I took a few pictures... but it is getting harder and harder to catch pictures of the lambs because they are so busy-and all in a mob. I'll try to get some individual portraits soon. I love those best.
Some of the flock on the hillside.
Little lambs 'round a big tree. I believe this is the largest white pine on our property. From left to right: Vianne, Dan, Niav, Qdy, Darla, Bence. Remember, click on the photo if you would like to "biggify" it.
The oldest lambs up front, with Rai Min's twin rams, Rigg and Roux in the background. I love how chunky the older lambs are. They are butterballs!
And finally, my most exciting ram lamb: 3-day-old Jchen.

Saturday, May 2, 2009

Sian's Twins

No time to get great photos this morning. I just took a couple from over the door and outside the jug.
Since Sian belongs to my oldest son, and the lambs are his, he named these two. He made these up. He's a "namer" after my own heart.
The little grey ewe lamb is Leil. For non-Shetland people: this lamb's black body will fade to grey as she gets older. Her head and legs will stay essentially black, though. Leil has a gorgeous newborn coat.
This katmoget ram lamb is Jchen. I can't figure out if those white patches on his side are spotting or just katmoget variation. My other kat Bombarde baby has dark solid sides. But I know there can be a big difference from lamb to lamb. Any thoughts from those in the know?

Friday, May 1, 2009

9pm Bedtime...Here I Come

Take a look at Silvy rousing the lambs from nap-land and moving them out of her way. Why? Because she can. Silvy has been on the bottom rung since she was added to my flock. And now, much to her delight, there are 6 lambs that she can boss around when the dams aren't looking. She's no longer the lowest in the land. She gets in big trouble, though, if one of the mothers catches her headbutting the babies. That type of superiority is not allowed.
Even though it rained again today, I was pleasantly surprised by this afternoon's events. I expected my last pregnant ewe, Sian, would probably lamb on Sunday-just by the looks of her bag.
She was sunk and in early labor when I ventured out to let the girls out around 12:30 pm this afternoon, though.

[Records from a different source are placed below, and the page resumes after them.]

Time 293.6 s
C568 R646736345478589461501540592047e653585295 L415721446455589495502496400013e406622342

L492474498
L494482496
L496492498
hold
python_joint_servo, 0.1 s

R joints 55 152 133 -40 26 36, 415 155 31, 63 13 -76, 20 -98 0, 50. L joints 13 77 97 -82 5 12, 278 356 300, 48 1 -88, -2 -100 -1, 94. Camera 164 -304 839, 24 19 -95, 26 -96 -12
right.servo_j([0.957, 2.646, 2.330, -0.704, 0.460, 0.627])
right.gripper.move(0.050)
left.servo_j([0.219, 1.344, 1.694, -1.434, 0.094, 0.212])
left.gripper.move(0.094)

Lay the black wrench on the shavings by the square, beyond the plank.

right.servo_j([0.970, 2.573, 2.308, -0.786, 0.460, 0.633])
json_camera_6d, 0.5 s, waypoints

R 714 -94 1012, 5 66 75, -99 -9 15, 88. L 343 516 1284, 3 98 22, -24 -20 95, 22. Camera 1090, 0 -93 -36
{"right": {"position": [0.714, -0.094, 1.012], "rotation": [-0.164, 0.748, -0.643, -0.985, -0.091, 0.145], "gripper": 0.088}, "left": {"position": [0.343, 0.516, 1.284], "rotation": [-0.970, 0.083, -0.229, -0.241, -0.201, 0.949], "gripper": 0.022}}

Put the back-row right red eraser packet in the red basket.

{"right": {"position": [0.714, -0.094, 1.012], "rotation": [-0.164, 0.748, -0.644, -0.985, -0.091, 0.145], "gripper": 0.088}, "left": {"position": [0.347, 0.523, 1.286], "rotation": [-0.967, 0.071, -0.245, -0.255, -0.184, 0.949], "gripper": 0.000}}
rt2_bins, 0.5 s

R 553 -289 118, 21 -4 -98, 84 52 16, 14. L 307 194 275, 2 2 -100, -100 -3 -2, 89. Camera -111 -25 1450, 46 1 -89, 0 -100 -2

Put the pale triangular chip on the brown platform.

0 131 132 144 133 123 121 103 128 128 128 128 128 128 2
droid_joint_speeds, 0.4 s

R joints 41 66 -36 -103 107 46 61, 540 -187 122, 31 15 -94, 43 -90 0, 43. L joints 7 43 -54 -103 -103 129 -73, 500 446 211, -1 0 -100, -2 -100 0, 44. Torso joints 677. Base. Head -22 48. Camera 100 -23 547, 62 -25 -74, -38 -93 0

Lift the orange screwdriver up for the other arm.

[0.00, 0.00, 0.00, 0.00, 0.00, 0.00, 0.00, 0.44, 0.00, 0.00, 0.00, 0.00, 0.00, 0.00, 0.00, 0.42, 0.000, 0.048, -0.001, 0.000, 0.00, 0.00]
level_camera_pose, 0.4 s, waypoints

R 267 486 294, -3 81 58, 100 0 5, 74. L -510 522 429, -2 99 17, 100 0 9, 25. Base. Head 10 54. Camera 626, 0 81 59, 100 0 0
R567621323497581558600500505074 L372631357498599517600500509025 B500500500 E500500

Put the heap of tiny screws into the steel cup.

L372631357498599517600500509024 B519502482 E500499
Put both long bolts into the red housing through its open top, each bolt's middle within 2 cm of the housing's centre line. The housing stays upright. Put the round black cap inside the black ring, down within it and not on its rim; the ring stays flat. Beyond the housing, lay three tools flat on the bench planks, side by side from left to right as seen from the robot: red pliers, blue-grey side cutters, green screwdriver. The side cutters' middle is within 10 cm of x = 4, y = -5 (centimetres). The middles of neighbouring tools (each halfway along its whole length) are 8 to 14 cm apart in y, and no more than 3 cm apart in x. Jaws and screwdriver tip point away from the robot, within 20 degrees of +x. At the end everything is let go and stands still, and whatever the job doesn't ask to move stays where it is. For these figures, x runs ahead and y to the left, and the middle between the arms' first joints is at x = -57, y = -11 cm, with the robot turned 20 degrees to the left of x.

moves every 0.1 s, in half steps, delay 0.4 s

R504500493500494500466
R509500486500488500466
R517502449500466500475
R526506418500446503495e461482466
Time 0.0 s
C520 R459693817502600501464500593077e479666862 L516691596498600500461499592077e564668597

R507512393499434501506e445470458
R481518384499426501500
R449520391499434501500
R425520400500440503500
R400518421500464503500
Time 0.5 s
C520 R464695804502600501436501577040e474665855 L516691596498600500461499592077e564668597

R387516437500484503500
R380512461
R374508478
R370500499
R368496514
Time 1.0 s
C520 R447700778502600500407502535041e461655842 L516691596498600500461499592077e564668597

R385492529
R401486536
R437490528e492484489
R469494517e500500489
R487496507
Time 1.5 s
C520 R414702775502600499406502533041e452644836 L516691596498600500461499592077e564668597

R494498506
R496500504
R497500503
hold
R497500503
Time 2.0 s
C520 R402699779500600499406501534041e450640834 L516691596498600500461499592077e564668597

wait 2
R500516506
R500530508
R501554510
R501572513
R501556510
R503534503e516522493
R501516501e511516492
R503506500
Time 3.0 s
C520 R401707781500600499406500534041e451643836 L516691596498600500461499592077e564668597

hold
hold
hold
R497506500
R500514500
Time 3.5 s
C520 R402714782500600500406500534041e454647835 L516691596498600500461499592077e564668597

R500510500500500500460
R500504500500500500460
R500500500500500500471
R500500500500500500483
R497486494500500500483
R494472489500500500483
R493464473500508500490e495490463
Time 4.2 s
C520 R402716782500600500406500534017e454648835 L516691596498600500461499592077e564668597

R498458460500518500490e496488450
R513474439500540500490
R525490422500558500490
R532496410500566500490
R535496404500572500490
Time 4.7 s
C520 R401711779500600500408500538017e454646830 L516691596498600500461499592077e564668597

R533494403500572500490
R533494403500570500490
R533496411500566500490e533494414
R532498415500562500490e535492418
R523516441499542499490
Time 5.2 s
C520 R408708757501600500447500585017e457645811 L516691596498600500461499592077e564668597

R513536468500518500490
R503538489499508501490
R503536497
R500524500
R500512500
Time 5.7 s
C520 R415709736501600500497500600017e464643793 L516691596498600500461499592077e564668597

She had claimed a stall in the barn so I just added some fresh bedding and shut the door. By 2:30 she had two fresh lambs up and nursing with gusto. Way to go, Sian!
And now...I can go back to sleeping through the night. No more 2am barn checks. Ahhhh...Sweet Sleep.
Sian has lovely solid black, crimpy, soft fleece. I put her with Bombarde this year so I was really eager to see what she would give me. She gave me a gorgeous grey ewe lamb to replace Rachel some day. This lamb is glossy black except for the tiniest hint of sugar lips. I think I'm going to like her! The big surprise was a dynamite katmoget ram lamb with spotting though. Again, where did the spots come from? I have never bred for spots. Sian never even had so much as a white hair on her head at birth. And I can't see any spotting on Bombarde either. It's just so funny when these recessives pop out. The head spotting was obvious, but the body was all mottled so I'm not sure if that is just kat coloring or white. We'll see tomorrow.
Both lambs seem to have that ultra crimp Bombarde always throws. Beyond that, I can't say. The barn was dim and Sian was being such a great mom I didn't get involved much. I did check her bag and milk was flowing. The lambs ate several times without my help while I watched. Tomorrow I'll get a better look.
Thus ends lambing season at Boston Lake Farm. 200% lambing this year-a first ever. 5 ram lambs and 5 ewe lambs-a fair ratio. I feel very blessed.